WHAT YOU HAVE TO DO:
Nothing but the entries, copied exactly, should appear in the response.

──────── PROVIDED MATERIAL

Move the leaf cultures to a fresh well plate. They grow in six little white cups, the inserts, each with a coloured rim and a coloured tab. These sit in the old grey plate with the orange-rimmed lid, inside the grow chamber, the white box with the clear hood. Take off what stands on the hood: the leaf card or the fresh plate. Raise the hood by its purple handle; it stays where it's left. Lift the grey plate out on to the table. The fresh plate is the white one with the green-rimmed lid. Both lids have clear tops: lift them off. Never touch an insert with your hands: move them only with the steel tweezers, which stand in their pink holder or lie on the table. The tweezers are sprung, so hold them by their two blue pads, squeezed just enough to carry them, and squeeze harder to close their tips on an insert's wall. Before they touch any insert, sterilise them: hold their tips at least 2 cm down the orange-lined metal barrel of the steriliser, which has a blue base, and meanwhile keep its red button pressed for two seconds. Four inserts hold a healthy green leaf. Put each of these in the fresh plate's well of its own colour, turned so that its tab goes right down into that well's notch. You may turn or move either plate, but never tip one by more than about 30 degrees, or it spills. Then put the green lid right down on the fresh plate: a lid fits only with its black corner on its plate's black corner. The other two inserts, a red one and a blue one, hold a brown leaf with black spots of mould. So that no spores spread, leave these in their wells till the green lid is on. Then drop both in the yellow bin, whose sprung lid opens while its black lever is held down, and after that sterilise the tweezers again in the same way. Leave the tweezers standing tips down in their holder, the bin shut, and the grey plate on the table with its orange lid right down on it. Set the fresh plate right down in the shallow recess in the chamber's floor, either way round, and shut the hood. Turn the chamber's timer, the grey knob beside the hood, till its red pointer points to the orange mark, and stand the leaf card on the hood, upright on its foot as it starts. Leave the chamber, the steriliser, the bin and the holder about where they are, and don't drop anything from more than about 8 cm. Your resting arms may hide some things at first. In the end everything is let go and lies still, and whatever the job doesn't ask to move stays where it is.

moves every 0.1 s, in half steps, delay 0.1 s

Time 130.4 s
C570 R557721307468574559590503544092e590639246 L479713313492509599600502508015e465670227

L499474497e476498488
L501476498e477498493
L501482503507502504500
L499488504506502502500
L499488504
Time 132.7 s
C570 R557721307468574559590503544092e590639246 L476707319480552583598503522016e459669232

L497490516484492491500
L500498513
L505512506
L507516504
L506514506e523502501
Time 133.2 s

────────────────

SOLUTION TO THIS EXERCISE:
Move the leaf cultures to a fresh well plate. They grow in six little white cups, the inserts, each with a coloured rim and a coloured tab. These sit in the old grey plate with the orange-rimmed lid, inside the grow chamber, the white box with the clear hood. Take off what stands on the hood: the leaf card or the fresh plate. Raise the hood by its purple handle; it stays where it's left. Lift the grey plate out on to the table. The fresh plate is the white one with the green-rimmed lid. Both lids have clear tops: lift them off. Never touch an insert with your hands: move them only with the steel tweezers, which stand in their pink holder or lie on the table. The tweezers are sprung, so hold them by their two blue pads, squeezed just enough to carry them, and squeeze harder to close their tips on an insert's wall. Before they touch any insert, sterilise them: hold their tips at least 2 cm down the orange-lined metal barrel of the steriliser, which has a blue base, and meanwhile keep its red button pressed for two seconds. Four inserts hold a healthy green leaf. Put each of these in the fresh plate's well of its own colour, turned so that its tab goes right down into that well's notch. You may turn or move either plate, but never tip one by more than about 30 degrees, or it spills. Then put the green lid right down on the fresh plate: a lid fits only with its black corner on its plate's black corner. The other two inserts, a red one and a blue one, hold a brown leaf with black spots of mould. So that no spores spread, leave these in their wells till the green lid is on. Then drop both in the yellow bin, whose sprung lid opens while its black lever is held down, and after that sterilise the tweezers again in the same way. Leave the tweezers standing tips down in their holder, the bin shut, and the grey plate on the table with its orange lid right down on it. Set the fresh plate right down in the shallow recess in the chamber's floor, either way round, and shut the hood. Turn the chamber's timer, the grey knob beside the hood, till its red pointer points to the orange mark, and stand the leaf card on the hood, upright on its foot as it starts. Leave the chamber, the steriliser, the bin and the holder about where they are, and don't drop anything from more than about 8 cm. Your resting arms may hide some things at first. In the end everything is let go and lies still, and whatever the job doesn't ask to move stays where it is.

moves every 0.1 s, in half steps, delay 0.1 s

Time 130.4 s
C570 R557721307468574559590503544092e590639246 L479713313492509599600502508015e465670227

L499474497e476498488
L501476498e477498493
L501482503507502504500
L499488504506502502500
L499488504
Time 132.7 s
C570 R557721307468574559590503544092e590639246 L476707319480552583598503522016e459669232

L497490516484492491500
L500498513
L505512506
L507516504
L506514506e523502501
Time 133.2 s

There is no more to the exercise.